Scientific classification
- Kingdom: Plantae
- Clade: Tracheophytes
- Clade: Angiosperms
- Clade: Eudicots
- Clade: Rosids
- Order: Myrtales
- Family: Myrtaceae
- Subfamily: Myrtoideae
- Tribe: Kanieae
- Genus: Mitrantia Peter G.Wilson & B.Hyland
- Species: M. bilocularis
- Binomial name: Mitrantia bilocularis Peter G.Wilson & B.Hyland

= Mitrantia =

- Genus: Mitrantia
- Species: bilocularis
- Authority: Peter G.Wilson & B.Hyland
- Conservation status: CR
- Parent authority: Peter G.Wilson & B.Hyland

Genus of flowering plants

Mitrantia is a genus of flowering plant in family Myrtaceae described in 1988. It contains one known species, Mitrantia bilocularis, a tree which is endemic to a small patch of rainforest in the Daintree National Park north of Mossman in North Queensland .

==Description==
Is a tree which grows to at least 25 metres in height and 80 centimetres in diameter at breast height.
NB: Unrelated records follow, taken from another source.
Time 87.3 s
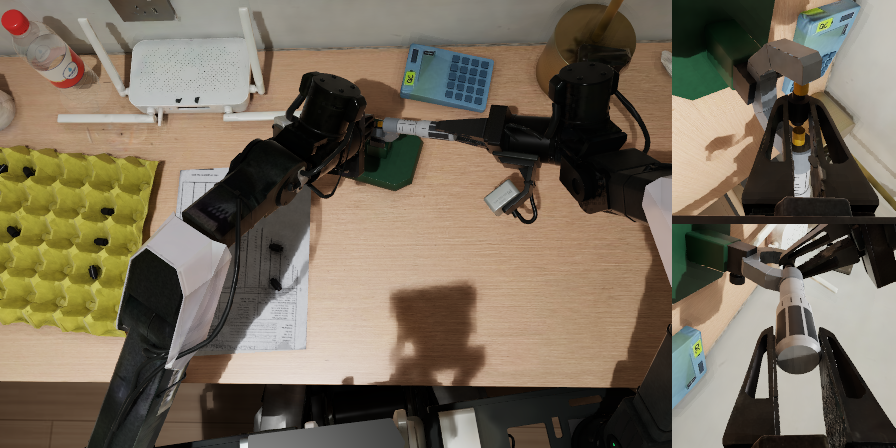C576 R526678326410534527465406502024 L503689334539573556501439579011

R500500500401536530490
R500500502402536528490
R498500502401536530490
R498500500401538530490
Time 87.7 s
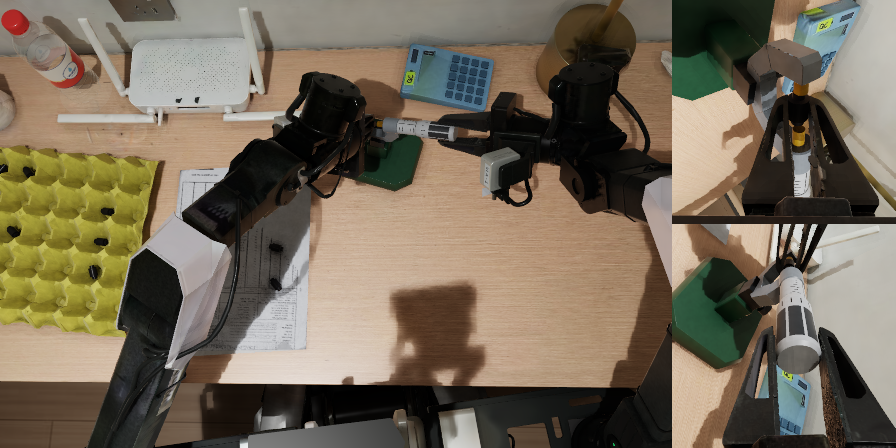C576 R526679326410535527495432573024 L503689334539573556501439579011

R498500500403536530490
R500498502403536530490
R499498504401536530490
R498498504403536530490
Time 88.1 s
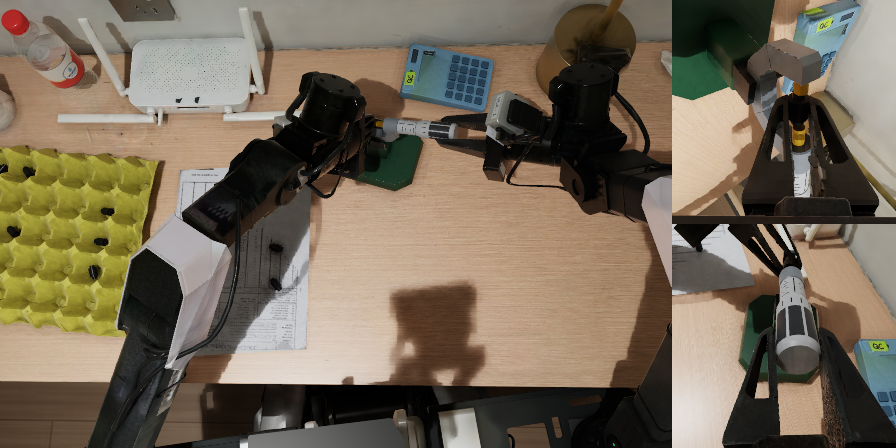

It has been recorded to flower in March and fruit in September. It can be distinguished by the 2-locular, conical, exserted capsule fruit, which is dry and indehiscent, as well as the ovoid seeds. It is monoecious.

It can only be found in a timber reserve, in and around Whyanbeel at elevations of approximately 100 to 250 metres.

==Conservation status==
It has been assessed as Critically Endangered by the Queensland Government under the Nature Conservation Act 1992.